3. Purchase Price. The aggregate purchase price of the Shares
is $250,002.40 (the "Purchase Price") and is due and payable by the
Investors to Xxxx by wire transfer of immediately available funds upon
the execution and delivery of this Agreement.
4. Deliveries of Documents. Simultaneously with the execution
and delivery of this Agreement:
(a) Xxxx shall deliver or cause to be delivered to the
Investors stock certificates evidencing the Shares;
(b) in accordance with Article VII of the Xxxx Registration
Rights Agreement, the Investors shall execute and deliver to Xxxx and
PRG a joinder agreement to the Xxxx Registration Rights Agreement
in the form attached as Exhibit A hereto providing that the Shares are
subject to and the Investors are parties to and bound by the Xxxx
Registration Rights Agreement to the same extent as Xxxx; and
(c) the Investors shall execute and deliver to Xxxx, the
Sellers and PRG a representation letter in the form attached as
Exhibit B hereto.
5. Representations and Warranties of Xxxx. Xxxx:
(a) represents and warrants that (i) it is the legal and
beneficial owner of the Shares being assigned by it hereunder and
that such interests are free and clear of any lien or adverse claim other
than restrictions on transfer imposed by applicable federal and state
securities laws and the Xxxx Registration Rights Agreement; (ii) it has
full power and authority to execute, deliver and perform this Agreement;
(iii) this Agreement constitutes the valid and binding obligation of Xxxx,
enforceable in accordance with its respective terms; and (iv) Xxxx has
caused to be delivered copies of each of (A) the Stock Purchase Agreement
and (B) the Xxxx Registration Rights Agreement to the Investors and,
as of the date hereof, there are no other amendments of or modifications
to such documents that have not been disclosed to the Investors.

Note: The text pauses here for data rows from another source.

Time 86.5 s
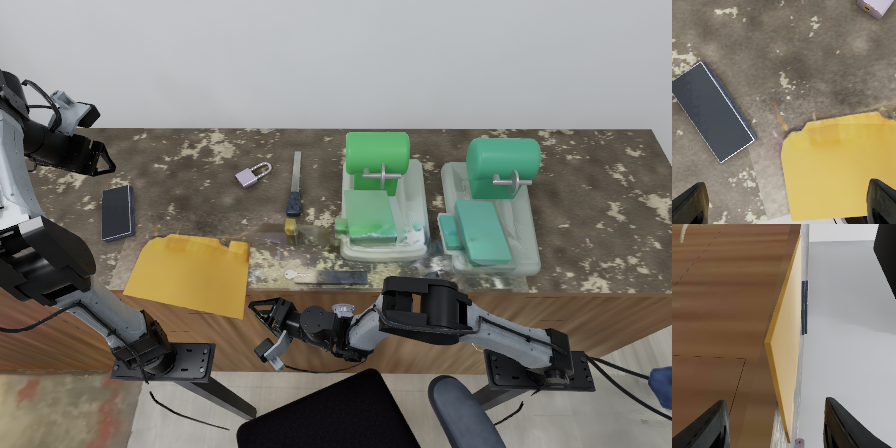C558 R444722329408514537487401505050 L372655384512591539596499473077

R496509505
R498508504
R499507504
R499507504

(b) except as expressly provided in Section 5(a)(iv)
hereof, makes no representation or warranty and assumes no responsibility
with respect to any statements, warranties or representations made in or
in connection with Stock Purchase Agreement and related transaction
documents, or the execution, legality, validity, enforceability, genuineness,
sufficiency or value of the Stock Purchase Agreement and related transaction
documents, the Shares, or any other instrument or document furnished pursuant
to the PRG Stock; and
(c) makes no representation or warranty and assumes no
responsibility with respect to the financial condition of PRG or any of its
Subsidiaries or the performance or observance by PRG or any of its
Subsidiaries of any of their obligations under the Stock Purchase Agreement
and related transaction documents to which they are a party, or any other
instrument or document furnished pursuant thereto.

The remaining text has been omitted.